To date, very large scale sequencing of many clinically important RNA viruses has been complicated by their high population molecular variation, which creates challenges for polymerase chain reaction and sequencing primer design. Many RNA viruses are also difficult or currently not possible to culture, severely limiting the amount and purity of available starting material. Here, we describe a simple, novel, high-throughput approach to Norovirus and Hepatitis C virus whole genome sequence determination based on RNA shotgun sequencing (also known as RNA-Seq). We demonstrate the effectiveness of this method by sequencing three Norovirus samples from faeces and two Hepatitis C virus samples from blood, on an Illumina MiSeq benchtop sequencer. More than 97% of reference genomes were recovered. Compared with Sanger sequencing, our method had no nucleotide differences in 14,019 nucleotides (nt) for Noroviruses (from a total of 2 Norovirus genomes obtained with Sanger sequencing), and 8 variants in 9,542 nt for Hepatitis C virus (1 variant per 1,193 nt).
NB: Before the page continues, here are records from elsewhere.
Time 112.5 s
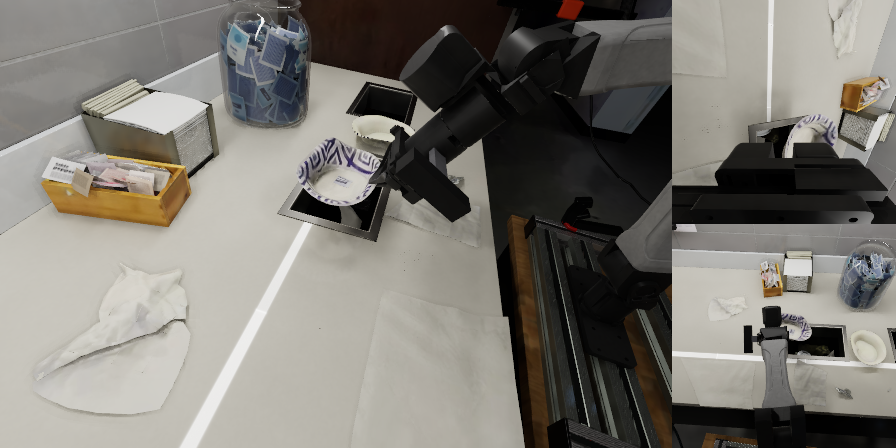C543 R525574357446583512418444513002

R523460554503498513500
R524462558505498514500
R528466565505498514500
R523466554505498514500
The three Norovirus samples had 2, 3, and 2 distinct positions called as heterozygous, while the two Hepatitis C virus samples had 117 and 131 positions called as heterozygous. To confirm that our sample and library preparation could be scaled to true high-throughput, we prepared and sequenced an additional 77 Norovirus samples in a single batch on an Illumina HiSeq 2000 sequencer, recovering >90% of the reference genome in all but one sample. No discrepancies were observed across 118,757 nt compared between Sanger and our custom RNA-Seq method in 16 samples. By generating viral genomic sequences that are not biased by primer-specific amplification or enrichment, this method offers the prospect of large-scale, affordable studies of RNA viruses which could be adapted to routine diagnostic laboratory workflows in the near future, with the potential to directly characterize within-host viral diversity.